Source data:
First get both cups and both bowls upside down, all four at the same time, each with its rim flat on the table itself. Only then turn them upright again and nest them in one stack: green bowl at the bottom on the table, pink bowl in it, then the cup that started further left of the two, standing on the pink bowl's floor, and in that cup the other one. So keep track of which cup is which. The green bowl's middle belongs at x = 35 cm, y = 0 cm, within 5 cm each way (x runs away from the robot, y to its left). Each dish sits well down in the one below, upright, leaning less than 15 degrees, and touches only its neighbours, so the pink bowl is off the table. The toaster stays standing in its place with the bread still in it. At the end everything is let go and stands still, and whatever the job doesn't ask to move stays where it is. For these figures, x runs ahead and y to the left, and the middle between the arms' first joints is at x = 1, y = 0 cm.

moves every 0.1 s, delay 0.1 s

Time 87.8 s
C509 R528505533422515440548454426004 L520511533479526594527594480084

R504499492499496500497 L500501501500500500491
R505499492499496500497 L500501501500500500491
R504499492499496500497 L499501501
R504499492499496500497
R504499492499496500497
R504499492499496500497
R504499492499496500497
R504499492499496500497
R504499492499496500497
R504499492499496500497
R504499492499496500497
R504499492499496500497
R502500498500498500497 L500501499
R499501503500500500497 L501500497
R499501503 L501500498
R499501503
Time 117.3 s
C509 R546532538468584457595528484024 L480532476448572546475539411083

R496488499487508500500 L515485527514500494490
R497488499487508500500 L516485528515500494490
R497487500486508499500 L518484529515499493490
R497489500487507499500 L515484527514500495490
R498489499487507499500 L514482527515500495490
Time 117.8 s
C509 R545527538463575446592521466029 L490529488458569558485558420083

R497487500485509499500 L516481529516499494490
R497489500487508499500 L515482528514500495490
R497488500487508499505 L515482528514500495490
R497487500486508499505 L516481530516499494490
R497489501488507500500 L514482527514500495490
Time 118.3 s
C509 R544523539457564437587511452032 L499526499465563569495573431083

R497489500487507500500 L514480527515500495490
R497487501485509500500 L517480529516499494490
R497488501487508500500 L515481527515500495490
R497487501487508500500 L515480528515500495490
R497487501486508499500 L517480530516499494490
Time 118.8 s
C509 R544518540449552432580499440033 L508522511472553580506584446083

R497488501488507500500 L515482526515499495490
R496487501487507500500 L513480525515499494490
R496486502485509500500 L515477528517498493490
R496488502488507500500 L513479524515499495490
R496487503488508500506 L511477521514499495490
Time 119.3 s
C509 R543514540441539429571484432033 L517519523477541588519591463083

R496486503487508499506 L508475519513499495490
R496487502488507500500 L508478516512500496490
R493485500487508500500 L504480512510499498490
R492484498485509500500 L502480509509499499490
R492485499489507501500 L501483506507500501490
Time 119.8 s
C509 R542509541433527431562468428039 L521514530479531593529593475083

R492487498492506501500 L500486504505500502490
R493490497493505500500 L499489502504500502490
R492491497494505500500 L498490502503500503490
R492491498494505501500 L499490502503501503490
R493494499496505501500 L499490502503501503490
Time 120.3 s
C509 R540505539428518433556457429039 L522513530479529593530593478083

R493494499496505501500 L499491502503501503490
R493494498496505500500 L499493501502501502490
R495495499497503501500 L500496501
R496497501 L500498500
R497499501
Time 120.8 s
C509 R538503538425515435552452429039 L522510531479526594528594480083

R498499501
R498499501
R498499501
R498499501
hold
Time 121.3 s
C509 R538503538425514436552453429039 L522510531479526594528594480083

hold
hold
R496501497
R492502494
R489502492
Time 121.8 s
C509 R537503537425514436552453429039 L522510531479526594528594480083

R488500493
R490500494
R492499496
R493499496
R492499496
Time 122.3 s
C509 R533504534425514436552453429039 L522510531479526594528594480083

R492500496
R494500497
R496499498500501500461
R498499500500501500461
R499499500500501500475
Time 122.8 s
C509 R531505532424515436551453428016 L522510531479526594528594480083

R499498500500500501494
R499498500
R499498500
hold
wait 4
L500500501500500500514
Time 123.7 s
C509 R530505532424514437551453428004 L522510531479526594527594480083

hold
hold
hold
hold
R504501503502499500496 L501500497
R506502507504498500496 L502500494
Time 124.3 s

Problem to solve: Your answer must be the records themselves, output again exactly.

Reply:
First get both cups and both bowls upside down, all four at the same time, each with its rim flat on the table itself. Only then turn them upright again and nest them in one stack: green bowl at the bottom on the table, pink bowl in it, then the cup that started further left of the two, standing on the pink bowl's floor, and in that cup the other one. So keep track of which cup is which. The green bowl's middle belongs at x = 35 cm, y = 0 cm, within 5 cm each way (x runs away from the robot, y to its left). Each dish sits well down in the one below, upright, leaning less than 15 degrees, and touches only its neighbours, so the pink bowl is off the table. The toaster stays standing in its place with the bread still in it. At the end everything is let go and stands still, and whatever the job doesn't ask to move stays where it is. For these figures, x runs ahead and y to the left, and the middle between the arms' first joints is at x = 1, y = 0 cm.

moves every 0.1 s, delay 0.1 s

Time 87.8 s
C509 R528505533422515440548454426004 L520511533479526594527594480084

R504499492499496500497 L500501501500500500491
R505499492499496500497 L500501501500500500491
R504499492499496500497 L499501501
R504499492499496500497
R504499492499496500497
R504499492499496500497
R504499492499496500497
R504499492499496500497
R504499492499496500497
R504499492499496500497
R504499492499496500497
R504499492499496500497
R502500498500498500497 L500501499
R499501503500500500497 L501500497
R499501503 L501500498
R499501503
Time 117.3 s
C509 R546532538468584457595528484024 L480532476448572546475539411083

R496488499487508500500 L515485527514500494490
R497488499487508500500 L516485528515500494490
R497487500486508499500 L518484529515499493490
R497489500487507499500 L515484527514500495490
R498489499487507499500 L514482527515500495490
Time 117.8 s
C509 R545527538463575446592521466029 L490529488458569558485558420083

R497487500485509499500 L516481529516499494490
R497489500487508499500 L515482528514500495490
R497488500487508499505 L515482528514500495490
R497487500486508499505 L516481530516499494490
R497489501488507500500 L514482527514500495490
Time 118.3 s
C509 R544523539457564437587511452032 L499526499465563569495573431083

R497489500487507500500 L514480527515500495490
R497487501485509500500 L517480529516499494490
R497488501487508500500 L515481527515500495490
R497487501487508500500 L515480528515500495490
R497487501486508499500 L517480530516499494490
Time 118.8 s
C509 R544518540449552432580499440033 L508522511472553580506584446083

R497488501488507500500 L515482526515499495490
R496487501487507500500 L513480525515499494490
R496486502485509500500 L515477528517498493490
R496488502488507500500 L513479524515499495490
R496487503488508500506 L511477521514499495490
Time 119.3 s
C509 R543514540441539429571484432033 L517519523477541588519591463083

R496486503487508499506 L508475519513499495490
R496487502488507500500 L508478516512500496490
R493485500487508500500 L504480512510499498490
R492484498485509500500 L502480509509499499490
R492485499489507501500 L501483506507500501490
Time 119.8 s
C509 R542509541433527431562468428039 L521514530479531593529593475083

R492487498492506501500 L500486504505500502490
R493490497493505500500 L499489502504500502490
R492491497494505500500 L498490502503500503490
R492491498494505501500 L499490502503501503490
R493494499496505501500 L499490502503501503490
Time 120.3 s
C509 R540505539428518433556457429039 L522513530479529593530593478083

R493494499496505501500 L499491502503501503490
R493494498496505500500 L499493501502501502490
R495495499497503501500 L500496501
R496497501 L500498500
R497499501
Time 120.8 s
C509 R538503538425515435552452429039 L522510531479526594528594480083

R498499501
R498499501
R498499501
R498499501
hold
Time 121.3 s
C509 R538503538425514436552453429039 L522510531479526594528594480083

hold
hold
R496501497
R492502494
R489502492
Time 121.8 s
C509 R537503537425514436552453429039 L522510531479526594528594480083

R488500493
R490500494
R492499496
R493499496
R492499496
Time 122.3 s
C509 R533504534425514436552453429039 L522510531479526594528594480083

R492500496
R494500497
R496499498500501500461
R498499500500501500461
R499499500500501500475
Time 122.8 s
C509 R531505532424515436551453428016 L522510531479526594528594480083

R499498500500500501494
R499498500
R499498500
hold
wait 4
L500500501500500500514
Time 123.7 s
C509 R530505532424514437551453428004 L522510531479526594527594480083

hold
hold
hold
hold
R504501503502499500496 L501500497
R506502507504498500496 L502500494
Time 124.3 s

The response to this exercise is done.